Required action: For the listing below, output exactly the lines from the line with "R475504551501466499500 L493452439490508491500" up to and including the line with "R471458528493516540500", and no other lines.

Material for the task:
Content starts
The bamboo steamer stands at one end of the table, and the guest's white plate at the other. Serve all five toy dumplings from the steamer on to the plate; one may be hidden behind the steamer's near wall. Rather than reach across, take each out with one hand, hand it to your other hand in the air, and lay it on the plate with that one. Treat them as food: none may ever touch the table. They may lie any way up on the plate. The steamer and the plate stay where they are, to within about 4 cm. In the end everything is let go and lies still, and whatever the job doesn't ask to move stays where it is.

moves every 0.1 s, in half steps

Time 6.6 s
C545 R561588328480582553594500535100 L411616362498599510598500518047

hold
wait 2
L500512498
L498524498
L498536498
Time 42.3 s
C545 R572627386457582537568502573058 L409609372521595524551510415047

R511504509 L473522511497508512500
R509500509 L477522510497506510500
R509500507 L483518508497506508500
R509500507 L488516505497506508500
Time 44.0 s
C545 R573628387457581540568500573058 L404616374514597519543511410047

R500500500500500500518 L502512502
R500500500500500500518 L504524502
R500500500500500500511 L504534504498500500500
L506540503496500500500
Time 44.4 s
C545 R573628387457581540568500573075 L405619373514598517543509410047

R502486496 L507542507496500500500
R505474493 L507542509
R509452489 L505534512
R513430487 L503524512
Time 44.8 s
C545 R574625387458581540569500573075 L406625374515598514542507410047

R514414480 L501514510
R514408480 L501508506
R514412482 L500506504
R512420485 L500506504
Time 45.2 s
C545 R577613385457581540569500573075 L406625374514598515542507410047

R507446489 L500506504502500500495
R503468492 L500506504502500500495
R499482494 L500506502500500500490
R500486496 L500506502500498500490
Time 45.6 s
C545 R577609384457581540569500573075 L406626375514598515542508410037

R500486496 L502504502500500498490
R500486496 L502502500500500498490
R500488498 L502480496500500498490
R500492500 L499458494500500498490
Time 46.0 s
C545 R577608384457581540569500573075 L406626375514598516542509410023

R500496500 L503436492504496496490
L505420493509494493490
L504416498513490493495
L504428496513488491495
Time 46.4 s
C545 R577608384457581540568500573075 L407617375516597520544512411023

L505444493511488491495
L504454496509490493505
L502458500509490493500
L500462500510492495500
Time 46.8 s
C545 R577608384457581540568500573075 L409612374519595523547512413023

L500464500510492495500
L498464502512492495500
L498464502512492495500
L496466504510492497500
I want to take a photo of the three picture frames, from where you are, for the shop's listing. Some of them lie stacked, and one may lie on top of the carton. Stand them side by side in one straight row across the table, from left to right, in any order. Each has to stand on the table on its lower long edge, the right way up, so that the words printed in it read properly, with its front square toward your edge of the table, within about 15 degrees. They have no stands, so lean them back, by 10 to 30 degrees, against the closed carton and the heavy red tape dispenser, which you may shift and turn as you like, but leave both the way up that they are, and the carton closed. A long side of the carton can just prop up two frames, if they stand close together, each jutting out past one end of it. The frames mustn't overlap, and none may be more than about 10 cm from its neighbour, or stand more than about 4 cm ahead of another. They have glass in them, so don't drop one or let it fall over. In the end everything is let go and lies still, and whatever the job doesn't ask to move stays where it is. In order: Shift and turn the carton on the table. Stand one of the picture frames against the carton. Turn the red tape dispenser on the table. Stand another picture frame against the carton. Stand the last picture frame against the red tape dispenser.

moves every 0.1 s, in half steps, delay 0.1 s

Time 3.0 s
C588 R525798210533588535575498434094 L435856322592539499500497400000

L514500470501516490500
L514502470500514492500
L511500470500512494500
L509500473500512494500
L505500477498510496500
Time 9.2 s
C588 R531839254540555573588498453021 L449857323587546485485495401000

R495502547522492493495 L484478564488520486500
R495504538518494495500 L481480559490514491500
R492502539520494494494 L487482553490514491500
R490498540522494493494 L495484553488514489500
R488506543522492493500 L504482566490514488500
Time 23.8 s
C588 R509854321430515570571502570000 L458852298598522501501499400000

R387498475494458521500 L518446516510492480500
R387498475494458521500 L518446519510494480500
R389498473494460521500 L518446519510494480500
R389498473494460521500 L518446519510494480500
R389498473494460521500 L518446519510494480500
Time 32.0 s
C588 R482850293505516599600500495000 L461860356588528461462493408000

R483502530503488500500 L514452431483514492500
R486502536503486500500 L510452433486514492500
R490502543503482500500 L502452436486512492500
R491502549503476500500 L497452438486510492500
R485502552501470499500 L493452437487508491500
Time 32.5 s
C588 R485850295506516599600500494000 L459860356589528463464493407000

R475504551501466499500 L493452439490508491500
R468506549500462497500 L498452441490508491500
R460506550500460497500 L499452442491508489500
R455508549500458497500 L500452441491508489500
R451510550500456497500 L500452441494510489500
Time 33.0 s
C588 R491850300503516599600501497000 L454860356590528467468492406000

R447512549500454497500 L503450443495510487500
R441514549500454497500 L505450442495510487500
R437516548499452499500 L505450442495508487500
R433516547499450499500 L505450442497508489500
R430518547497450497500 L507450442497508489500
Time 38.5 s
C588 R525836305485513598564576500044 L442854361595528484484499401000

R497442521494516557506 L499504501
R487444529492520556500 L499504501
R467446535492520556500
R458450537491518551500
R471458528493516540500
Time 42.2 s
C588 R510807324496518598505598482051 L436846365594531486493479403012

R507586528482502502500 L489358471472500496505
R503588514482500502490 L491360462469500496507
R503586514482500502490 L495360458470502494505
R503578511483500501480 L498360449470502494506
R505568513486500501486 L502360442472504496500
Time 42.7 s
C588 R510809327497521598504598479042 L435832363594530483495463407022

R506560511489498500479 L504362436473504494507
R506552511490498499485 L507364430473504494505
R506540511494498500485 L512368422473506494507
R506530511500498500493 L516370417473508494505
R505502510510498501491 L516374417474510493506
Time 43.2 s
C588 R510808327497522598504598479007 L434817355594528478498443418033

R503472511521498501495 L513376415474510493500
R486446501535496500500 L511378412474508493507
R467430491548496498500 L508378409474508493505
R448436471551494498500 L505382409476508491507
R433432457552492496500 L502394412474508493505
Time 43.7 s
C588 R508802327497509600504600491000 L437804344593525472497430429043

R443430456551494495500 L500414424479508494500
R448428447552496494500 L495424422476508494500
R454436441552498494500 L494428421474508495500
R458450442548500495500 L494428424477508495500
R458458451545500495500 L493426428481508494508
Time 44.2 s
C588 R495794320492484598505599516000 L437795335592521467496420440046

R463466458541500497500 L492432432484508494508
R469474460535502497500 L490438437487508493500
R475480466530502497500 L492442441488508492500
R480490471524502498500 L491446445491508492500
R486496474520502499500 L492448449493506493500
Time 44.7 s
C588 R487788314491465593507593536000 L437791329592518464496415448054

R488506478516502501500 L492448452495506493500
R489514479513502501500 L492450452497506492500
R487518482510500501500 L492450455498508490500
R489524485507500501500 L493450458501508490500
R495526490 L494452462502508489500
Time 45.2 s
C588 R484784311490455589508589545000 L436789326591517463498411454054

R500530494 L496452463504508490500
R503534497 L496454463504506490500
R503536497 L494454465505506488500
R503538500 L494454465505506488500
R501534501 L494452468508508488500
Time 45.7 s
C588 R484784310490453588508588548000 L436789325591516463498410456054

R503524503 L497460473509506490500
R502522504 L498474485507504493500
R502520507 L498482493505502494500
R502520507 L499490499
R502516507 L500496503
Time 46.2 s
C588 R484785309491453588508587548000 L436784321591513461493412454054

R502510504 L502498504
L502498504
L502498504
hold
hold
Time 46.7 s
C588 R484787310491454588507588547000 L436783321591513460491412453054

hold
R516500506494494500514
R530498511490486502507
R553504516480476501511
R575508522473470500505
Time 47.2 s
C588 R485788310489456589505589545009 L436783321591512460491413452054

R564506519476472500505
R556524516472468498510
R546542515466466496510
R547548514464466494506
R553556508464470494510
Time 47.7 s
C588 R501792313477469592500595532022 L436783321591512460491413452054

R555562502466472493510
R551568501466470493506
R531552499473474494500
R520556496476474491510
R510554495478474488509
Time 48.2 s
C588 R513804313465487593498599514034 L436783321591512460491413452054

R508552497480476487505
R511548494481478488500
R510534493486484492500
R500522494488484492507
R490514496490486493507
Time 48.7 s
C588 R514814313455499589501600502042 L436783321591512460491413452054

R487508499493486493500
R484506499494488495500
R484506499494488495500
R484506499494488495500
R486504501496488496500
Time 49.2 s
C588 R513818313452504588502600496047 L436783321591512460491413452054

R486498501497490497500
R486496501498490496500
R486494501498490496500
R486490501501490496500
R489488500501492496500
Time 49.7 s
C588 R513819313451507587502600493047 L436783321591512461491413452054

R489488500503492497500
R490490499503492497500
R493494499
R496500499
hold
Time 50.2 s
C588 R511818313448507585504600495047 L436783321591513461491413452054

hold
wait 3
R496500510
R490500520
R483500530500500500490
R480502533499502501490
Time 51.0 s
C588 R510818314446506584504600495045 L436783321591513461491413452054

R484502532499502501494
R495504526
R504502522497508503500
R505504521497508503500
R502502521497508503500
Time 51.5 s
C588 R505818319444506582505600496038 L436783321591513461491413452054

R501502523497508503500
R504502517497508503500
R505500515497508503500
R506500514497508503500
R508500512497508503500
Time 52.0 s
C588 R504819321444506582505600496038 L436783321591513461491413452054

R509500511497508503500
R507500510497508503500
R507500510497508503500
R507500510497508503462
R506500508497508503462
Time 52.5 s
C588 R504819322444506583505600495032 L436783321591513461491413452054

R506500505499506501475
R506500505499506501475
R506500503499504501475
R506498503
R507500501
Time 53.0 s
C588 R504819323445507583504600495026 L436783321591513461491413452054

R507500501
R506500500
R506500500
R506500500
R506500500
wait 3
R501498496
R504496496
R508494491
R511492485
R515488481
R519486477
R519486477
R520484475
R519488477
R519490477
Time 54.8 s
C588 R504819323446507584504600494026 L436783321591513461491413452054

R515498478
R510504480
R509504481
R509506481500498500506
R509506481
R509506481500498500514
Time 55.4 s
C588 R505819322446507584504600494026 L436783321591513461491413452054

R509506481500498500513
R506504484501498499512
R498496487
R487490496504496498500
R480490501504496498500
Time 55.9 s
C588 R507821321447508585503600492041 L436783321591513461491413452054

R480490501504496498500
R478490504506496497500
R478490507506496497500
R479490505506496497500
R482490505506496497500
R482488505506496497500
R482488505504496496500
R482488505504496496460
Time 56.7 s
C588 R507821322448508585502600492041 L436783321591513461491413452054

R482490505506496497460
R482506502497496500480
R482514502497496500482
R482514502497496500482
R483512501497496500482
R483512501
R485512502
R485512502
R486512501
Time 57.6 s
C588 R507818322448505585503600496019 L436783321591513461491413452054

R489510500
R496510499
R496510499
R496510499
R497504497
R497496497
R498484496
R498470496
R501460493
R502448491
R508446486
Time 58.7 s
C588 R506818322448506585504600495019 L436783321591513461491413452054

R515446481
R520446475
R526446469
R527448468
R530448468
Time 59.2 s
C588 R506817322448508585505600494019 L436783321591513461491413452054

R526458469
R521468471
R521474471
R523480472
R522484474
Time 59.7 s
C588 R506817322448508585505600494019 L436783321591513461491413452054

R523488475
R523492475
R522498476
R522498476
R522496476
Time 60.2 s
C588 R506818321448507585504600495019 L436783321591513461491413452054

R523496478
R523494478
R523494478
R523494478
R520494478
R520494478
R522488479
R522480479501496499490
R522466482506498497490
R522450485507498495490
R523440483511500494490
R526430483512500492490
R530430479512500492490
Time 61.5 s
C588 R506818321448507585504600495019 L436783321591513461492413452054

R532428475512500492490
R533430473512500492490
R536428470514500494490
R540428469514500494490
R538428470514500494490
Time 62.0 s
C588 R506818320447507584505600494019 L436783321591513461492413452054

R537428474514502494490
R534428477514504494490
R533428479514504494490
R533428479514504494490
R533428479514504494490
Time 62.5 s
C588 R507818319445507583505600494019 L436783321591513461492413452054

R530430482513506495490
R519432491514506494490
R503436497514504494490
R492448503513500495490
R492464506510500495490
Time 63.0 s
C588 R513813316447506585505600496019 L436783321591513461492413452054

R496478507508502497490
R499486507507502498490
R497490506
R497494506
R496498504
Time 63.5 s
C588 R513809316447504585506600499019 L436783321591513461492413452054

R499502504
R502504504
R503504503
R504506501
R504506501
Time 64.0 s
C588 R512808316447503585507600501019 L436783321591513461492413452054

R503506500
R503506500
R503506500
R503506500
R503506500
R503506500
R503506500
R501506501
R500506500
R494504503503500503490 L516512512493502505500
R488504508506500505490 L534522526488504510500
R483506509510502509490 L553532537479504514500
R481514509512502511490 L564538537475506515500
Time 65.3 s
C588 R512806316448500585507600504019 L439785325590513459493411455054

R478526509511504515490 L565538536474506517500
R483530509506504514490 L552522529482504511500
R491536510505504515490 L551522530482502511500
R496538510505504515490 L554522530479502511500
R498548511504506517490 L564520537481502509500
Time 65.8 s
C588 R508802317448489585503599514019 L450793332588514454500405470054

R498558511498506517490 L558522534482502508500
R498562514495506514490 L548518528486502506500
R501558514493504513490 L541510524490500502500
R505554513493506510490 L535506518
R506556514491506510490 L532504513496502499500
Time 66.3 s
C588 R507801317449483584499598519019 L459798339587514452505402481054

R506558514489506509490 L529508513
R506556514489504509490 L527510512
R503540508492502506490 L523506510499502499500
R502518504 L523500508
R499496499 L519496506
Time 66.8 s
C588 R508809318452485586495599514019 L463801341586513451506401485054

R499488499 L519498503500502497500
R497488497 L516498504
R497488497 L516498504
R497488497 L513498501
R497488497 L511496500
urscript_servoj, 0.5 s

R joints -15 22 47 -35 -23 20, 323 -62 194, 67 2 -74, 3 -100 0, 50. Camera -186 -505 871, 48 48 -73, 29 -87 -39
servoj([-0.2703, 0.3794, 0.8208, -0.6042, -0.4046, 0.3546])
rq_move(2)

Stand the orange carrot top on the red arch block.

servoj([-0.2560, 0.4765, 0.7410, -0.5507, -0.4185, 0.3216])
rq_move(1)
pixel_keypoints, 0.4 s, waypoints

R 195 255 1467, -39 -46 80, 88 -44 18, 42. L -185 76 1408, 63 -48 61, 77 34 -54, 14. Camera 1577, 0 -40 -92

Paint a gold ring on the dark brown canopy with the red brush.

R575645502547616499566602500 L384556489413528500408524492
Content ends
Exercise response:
R475504551501466499500 L493452439490508491500
R468506549500462497500 L498452441490508491500
R460506550500460497500 L499452442491508489500
R455508549500458497500 L500452441491508489500
R451510550500456497500 L500452441494510489500
Time 33.0 s
C588 R491850300503516599600501497000 L454860356590528467468492406000

R447512549500454497500 L503450443495510487500
R441514549500454497500 L505450442495510487500
R437516548499452499500 L505450442495508487500
R433516547499450499500 L505450442497508489500
R430518547497450497500 L507450442497508489500
Time 38.5 s
C588 R525836305485513598564576500044 L442854361595528484484499401000

R497442521494516557506 L499504501
R487444529492520556500 L499504501
R467446535492520556500
R458450537491518551500
R471458528493516540500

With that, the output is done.